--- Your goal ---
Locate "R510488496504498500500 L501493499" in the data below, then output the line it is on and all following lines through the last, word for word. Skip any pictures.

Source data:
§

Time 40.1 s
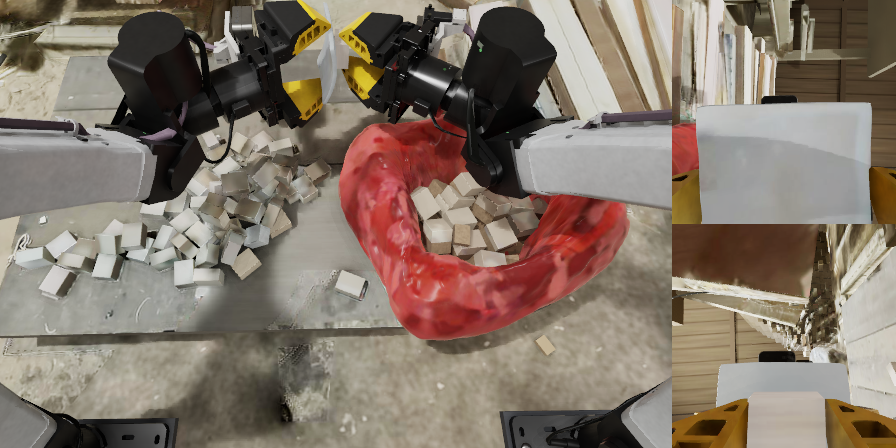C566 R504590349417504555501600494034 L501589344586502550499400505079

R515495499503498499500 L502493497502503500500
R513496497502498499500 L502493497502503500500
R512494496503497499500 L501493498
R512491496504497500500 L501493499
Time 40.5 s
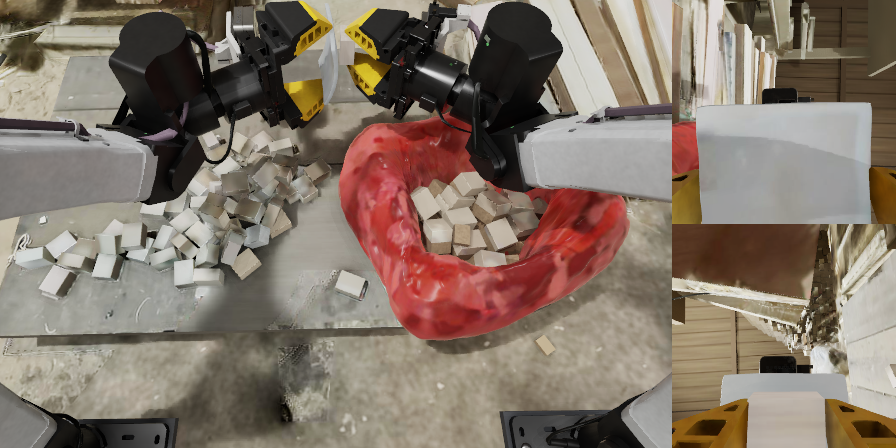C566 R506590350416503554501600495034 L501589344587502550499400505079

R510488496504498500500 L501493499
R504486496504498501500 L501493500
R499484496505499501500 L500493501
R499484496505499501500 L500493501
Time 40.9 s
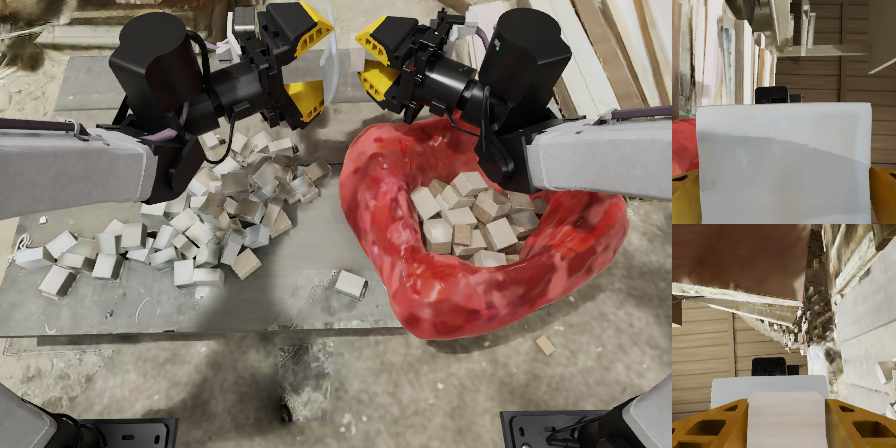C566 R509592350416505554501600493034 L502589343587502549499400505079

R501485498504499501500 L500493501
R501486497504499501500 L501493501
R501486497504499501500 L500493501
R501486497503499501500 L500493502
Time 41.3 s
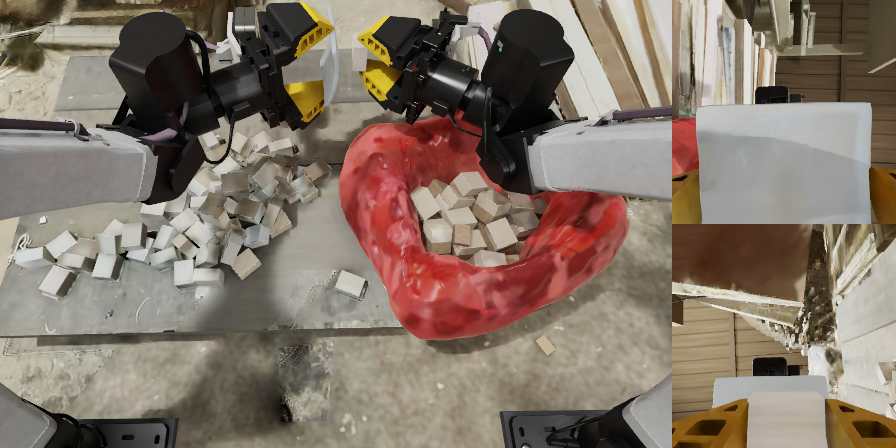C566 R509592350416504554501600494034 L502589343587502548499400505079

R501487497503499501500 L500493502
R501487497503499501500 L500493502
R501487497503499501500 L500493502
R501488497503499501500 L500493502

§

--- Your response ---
R510488496504498500500 L501493499
R504486496504498501500 L501493500
R499484496505499501500 L500493501
R499484496505499501500 L500493501
Time 40.9 s
C566 R509592350416505554501600493034 L502589343587502549499400505079

R501485498504499501500 L500493501
R501486497504499501500 L501493501
R501486497504499501500 L500493501
R501486497503499501500 L500493502
Time 41.3 s
C566 R509592350416504554501600494034 L502589343587502548499400505079

R501487497503499501500 L500493502
R501487497503499501500 L500493502
R501487497503499501500 L500493502
R501488497503499501500 L500493502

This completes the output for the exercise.